Dave Pollard's environmental philosophy, creative works, business papers and essays. In search of a better way to live and make a living, and a better understanding of how the world really works.
Every year at this time we get to read/hear/see some of the best commencement speeches
to graduating classes. Some of them are quite inspiring, but what
interests me is that, after years of supposed 'education', graduates
get to hear advice, rather than information or knowledge.
If
I had 30 minutes to address a graduating class I would resolve to
actually try to impart some knowledge, rather than advice. Personally,
I only take advice from people who know me, and who I trust, so I don't
think giving it to a bunch of restless strangers is, in the long run,
very useful.
When I mentioned this to a friend, she asked me:
If you had 30 minutes to teach (rather than preach to) a graduating class, what would you teach them?
In
the past year I have learned so much that I would answer this question
much differently today than I would have at any previous point in my
life. What I would do would be to show them how the world really is,
and I would do it entirely with data presented in graphical format.
I would not interpret it, or tell them what it meant. I would let the
facts speak for themselves, and trust them to be smart enough to figure
out how to act on it. My objective would be to infuriate them, provoke
them to say (as graduate students have told me on more than one
occasion): Why didn't anyone tell me this before; why don't they teach this in school?
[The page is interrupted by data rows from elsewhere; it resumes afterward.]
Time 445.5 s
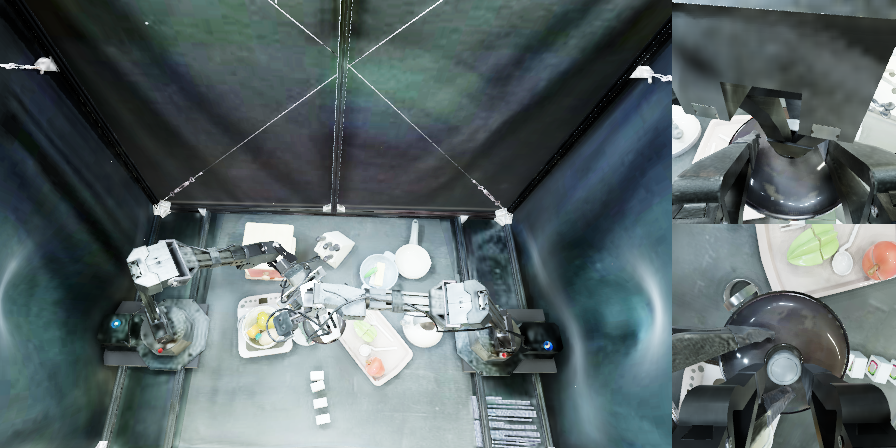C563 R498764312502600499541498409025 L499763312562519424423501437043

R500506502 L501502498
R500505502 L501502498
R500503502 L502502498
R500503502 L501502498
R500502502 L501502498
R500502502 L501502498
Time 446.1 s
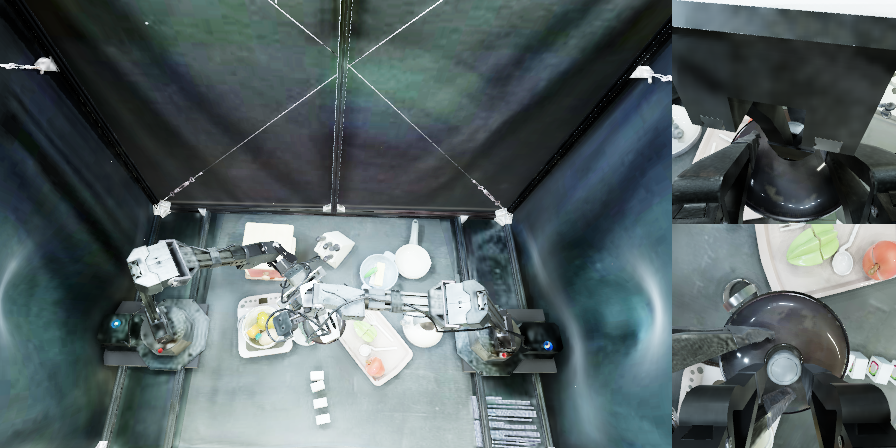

Here are some of the data I would show them:
Large corporations have, for years, been eliminating more jobs than they have created, and this trend is accelerating. The data
supporting this (for the US) are shown above. Just to keep even with
growth in the labour force, the US needs to create 150,000 net new jobs
per month, and Canada needs to create 20,000.
Virtually all the new jobs that will
be created in the next decade (all by small to medium sized employers)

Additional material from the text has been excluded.